The sourceKey for production resource documents is:
authoring.concord.org
A key part is the write and read or directionality of the data in the various sources. This read and write stuff also applies to permissions. Ideally the permissions should prevent the other apps and users from writing to documents which they only should read.
Currently the access rules in the report service do not prevent apps from writing to documents. If the current user has access to write to a document in one app, then they have access to write in any app. That might not be something worth fixing.
Soon the AP is going to start saving the page the student is currently on. I think it would be best if that was saved in a run specific document in a new collection. Following the pattern of the answer documents, then it should have a sourceKey of activity-player.concord.org
. These run documents would be indexed by run_key or by resourceLinkId+userId. They could contain additional info besides the current page:
- the resourceUrl
- the offeringUrl That'd make it easier for some reports to be launched without needing as many parameters as they currently do.
It is always added by the AP with a value of portalData.toolId
. And this is the activity-player URL including its path so it would include the version or branch info if that was used. So this tool_id value works well for identifying which tool actually wrote the answer regardless of which source it is under.
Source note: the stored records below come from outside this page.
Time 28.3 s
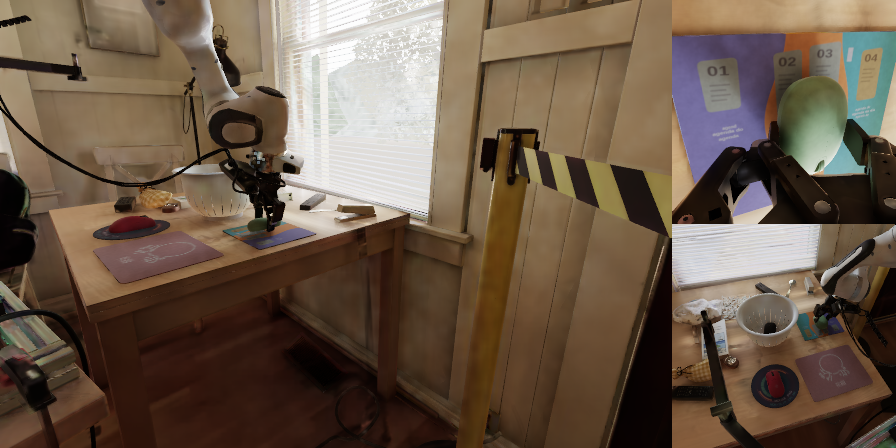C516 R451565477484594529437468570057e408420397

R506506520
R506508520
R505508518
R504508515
LARA also always adds this to the answers. Its value is either the REPORT_SERVICE_TOOL_ID if it is set or REPORT_SERVICE_SELF_URL otherwise. The REPORT_SERVICE_SELF_URL is required to be set. The REPORT_SERVICE_TOOL_ID is optional and normally used in the dev environment.
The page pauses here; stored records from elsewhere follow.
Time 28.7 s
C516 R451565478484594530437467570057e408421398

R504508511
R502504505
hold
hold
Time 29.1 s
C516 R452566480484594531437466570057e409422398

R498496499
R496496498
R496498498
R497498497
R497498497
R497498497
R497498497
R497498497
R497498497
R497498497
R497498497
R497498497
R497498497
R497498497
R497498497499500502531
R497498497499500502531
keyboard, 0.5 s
Typically the tool_id in the answers will be authoring.concord.org.
Deciding what sourceKey to use a for a new type of document is not easy because there isn't a consistent set of rules. So the best option with the current implementation is to look at the other sourceKeys and use your best judgment.
If we say the source should be the domain of the application that writes the data, here is a analysis of the current code through that filter:
resources
only LARA writes here so it should be authoring.concord.org and it is.answers
it isactivity-player.concord.org
when the AP writes answers andauthoring.concord.org
when LARA write answers.
user_settings
is written by portal-report.concord.org, but the sourceKey islearn.concord.org
feedback_settings
is written by portal-report but the sourceKey isauthoring.concord.org
question_feedbacks
is written by portal-report but the sourceKey isauthoring.concord.org
activity_feedbacks
is written by portal-report but the sourceKey isauthoring.concord.org
In this case the sourceKey is the domain that the documents are related too. So if a document is about a user and the user is authenticated in the portal then the sourceKey would be portal domain. Or if the document is feedback about an activity and the activity is coming from authoring.concord.org then the feedback document should also have a sourceKey of authoring.concord.org.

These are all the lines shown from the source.